Let’s do some data processing to help with merging the dataset with other datasets:

Code
nfl_combine <- nfl_combine %>% 
  mutate(
    merge_name = nflreadr::clean_player_names(player_name, lowercase = TRUE)
  )

# First, merge on both pfr_id and cfb_id
merged_data1 <- left_join(
  nfl_combine,
  nfl_playerIDs %>% select(pfr_id, cfbref_id, gsis_id),
  by = c("pfr_id", "cfb_id" = "cfbref_id"),
  na_matches = "never"
)

# Second, merge on pfr_id
merged_data2 <- left_join(
  nfl_combine,
  nfl_playerIDs %>% select(pfr_id, merge_name, position, gsis_id),
  by = c("pfr_id","merge_name","pos" = "position"),
  na_matches = "never"
)

# Third, merge on cfb_id
merged_data3 <- left_join(
  nfl_combine,
  nfl_playerIDs %>% select(cfbref_id, merge_name, position, gsis_id),
  by = c("cfb_id" = "cfbref_id","merge_name","pos" = "position"),
  na_matches = "never"
)

# Combine gsis_id across merges
nfl_combine$gsis_id <- coalesce(
  merged_data1$gsis_id,
  merged_data2$gsis_id,
  merged_data3$gsis_id
  )

# Rearrange the data
nfl_combine <- nfl_combine %>% 
  select(gsis_id, pfr_id, cfb_id, player_name, everything()) %>% 
  arrange(season, player_name)

Let’s check for duplicate gsis_id, pfr_id, and cfb_id instances:

Code
nfl_combine %>% 
  group_by(gsis_id) %>% 
  filter(n() > 1, !is.na(gsis_id)) %>% 
  arrange(gsis_id) %>% 
  head()
Code
nfl_combine %>% 
  group_by(pfr_id) %>% 
  filter(n() > 1, !is.na(pfr_id)) %>% 
  arrange(pfr_id) %>% 
  head()
Code
nfl_combine %>% 
  group_by(cfb_id) %>% 
  filter(n() > 1, !is.na(cfb_id)) %>% 
  arrange(cfb_id) %>% 
  head()

Let’s do some additional data processing:

Code
# Drop Stanford Samuels Jr.
nfl_combine$gsis_id[which(nfl_combine$cfb_id == "stanford-samuels-1")] <- NA

nfl_combine <- nfl_combine %>% 
  separate_wider_delim(
    ht,
    names = c("feet", "inches"),
    delim = "-") %>%
  mutate(
    feet = as.numeric(feet),
    inches = as.numeric(inches),
    ht = feet * 12 + inches
  ) %>%
  select(-feet, -inches)

However, these apparent duplicates appear to be different players at different positions:

Code
nfl_combine %>% 
  group_by(season, gsis_id, pos) %>% 
  filter(n() > 1, !is.na(gsis_id)) %>% 
  arrange(gsis_id) %>% 
  head()
Code
nfl_combine %>% 
  group_by(season, pfr_id, pos) %>% 
  filter(n() > 1, !is.na(pfr_id)) %>% 
  arrange(pfr_id) %>% 
  head()
Code
nfl_combine %>% 
  group_by(season, cfb_id, pos) %>% 
  filter(n() > 1, !is.na(cfb_id)) %>% 
  arrange(cfb_id) %>% 
  head()
Code
save(
  nfl_combine,
  file = "./data/nfl_combine.RData"
)

4.3.9 Draft Picks

A Data Dictionary for draft picks data is located at the following link: https://nflreadr.nflverse.com/articles/dictionary_draft_picks.html

Code
nfl_draftPicks_raw <- progressr::with_progress(
  nflreadr::load_draft_picks(seasons = TRUE))
Code
save(
  nfl_draftPicks_raw,
  file = "./data/nfl_draftPicks_raw.RData"
)

The nfl_draftPicks object is in player form.

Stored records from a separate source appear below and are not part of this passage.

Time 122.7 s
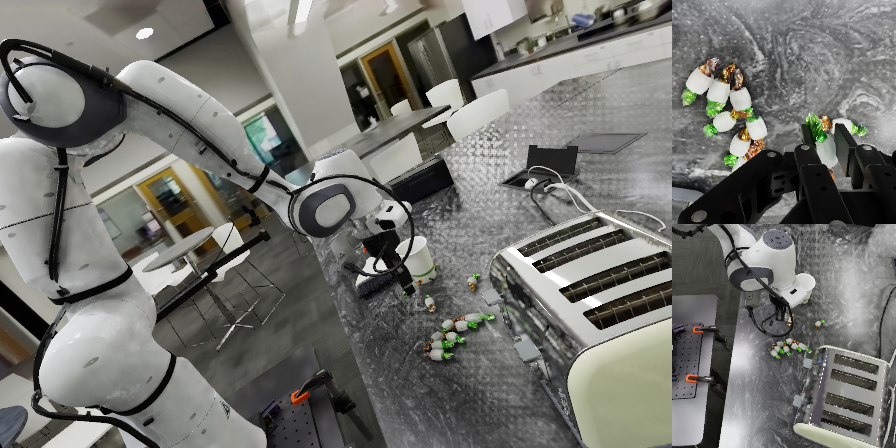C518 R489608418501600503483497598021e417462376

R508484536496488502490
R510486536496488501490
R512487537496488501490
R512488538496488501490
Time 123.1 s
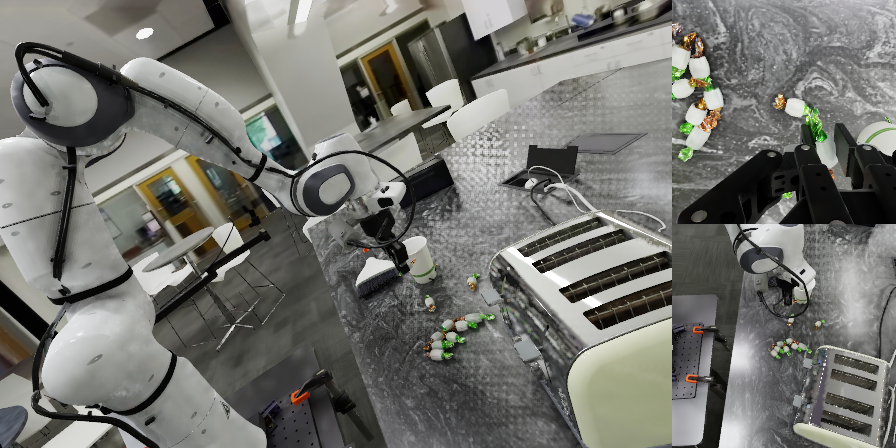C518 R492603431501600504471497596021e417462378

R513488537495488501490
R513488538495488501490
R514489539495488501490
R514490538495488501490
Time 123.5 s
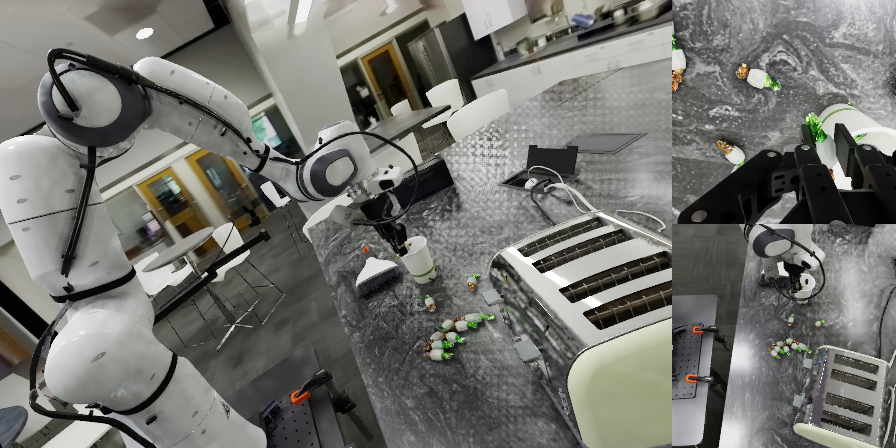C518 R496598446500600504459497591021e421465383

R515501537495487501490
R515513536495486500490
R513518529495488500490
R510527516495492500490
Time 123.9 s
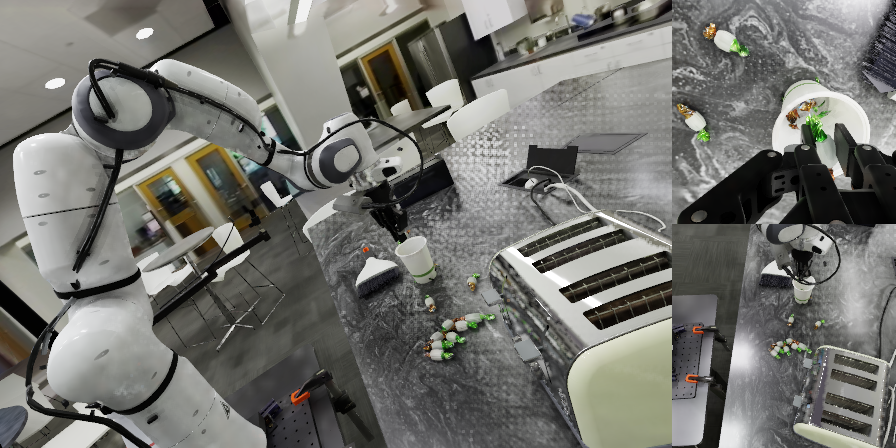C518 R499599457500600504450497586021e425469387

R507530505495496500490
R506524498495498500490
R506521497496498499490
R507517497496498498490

That is, each row should be uniquely identified by gsis_id. Let’s rearrange the data accordingly:

Code
nfl_draftPicks <- nfl_draftPicks_raw %>% 
  select(gsis_id, everything()) %>% 
  arrange(pfr_player_name)

Let’s check for duplicate player instances:

Code
nfl_draftPicks %>% 
  group_by(gsis_id) %>% 
  filter(n() > 1) %>% 
  head()

4.3.9.1 Processing

Let’s do some data cleanup:

Code
# Convert missing values to NA
nfl_draftPicks[nfl_draftPicks == ""] <- NA

# Drop players with missing values for gsis_id
nfl_draftPicks <- nfl_draftPicks %>% 
  filter(!is.na(gsis_id))

Let’s check again for duplicate player instances:

Code
nfl_draftPicks %>% 
  group_by(gsis_id) %>% 
  filter(n() > 1) %>% 
  head()
Code
save(
  nfl_draftPicks,
  file = "./data/nfl_draftPicks.RData"
)

4.3.10 Draft Values

A Data Dictionary for draft values data is located at the following link: https://github.com/nflverse/nfldata/blob/master/DATASETS.md#draft_values

Code
nfl_draftValues_raw <- read_csv("https://raw.githubusercontent.com/leesharpe/nfldata/master/data/draft_values.csv")
Code
save(
  nfl_draftValues_raw,
  file = "./data/nfl_draftValues_raw.RData"
)

The nfl_draftValues object is in pick form. That is, each row should be uniquely identified by pick. Let’s rearrange the data accordingly:

Code
nfl_draftValues <- nfl_draftValues_raw %>% 
  select(pick, everything()) %>% 
  arrange(pick)

Let’s check for duplicate pick instances:

Code
nfl_draftValues %>% 
  group_by(pick) %>% 
  filter(n() > 1) %>% 
  head()
Code
save(
  nfl_draftValues,
  file = "./data/nfl_draftValues.RData"
)

4.3.11 Depth Charts

A Data Dictionary for data from weekly depth charts is located at the following link: https://nflreadr.nflverse.com/articles/dictionary_depth_charts.html

Code
nfl_depthCharts_raw <- progressr::with_progress(
  nflreadr::load_depth_charts(seasons = TRUE))
Code
save(
  nfl_depthCharts_raw,
  file = "./data/nfl_depthCharts_raw.RData"
)

The nfl_depthCharts object is in player-season-week-position form. That is, each row should be uniquely identified by the combination of gsis_id, season, week, and depth_position. Let’s rearrange the data accordingly:

Code
nfl_depthCharts <- nfl_depthCharts_raw %>% 
  select(gsis_id, season, week, depth_position, everything()) %>% 
  arrange(full_name, gsis_id, season, week, depth_position)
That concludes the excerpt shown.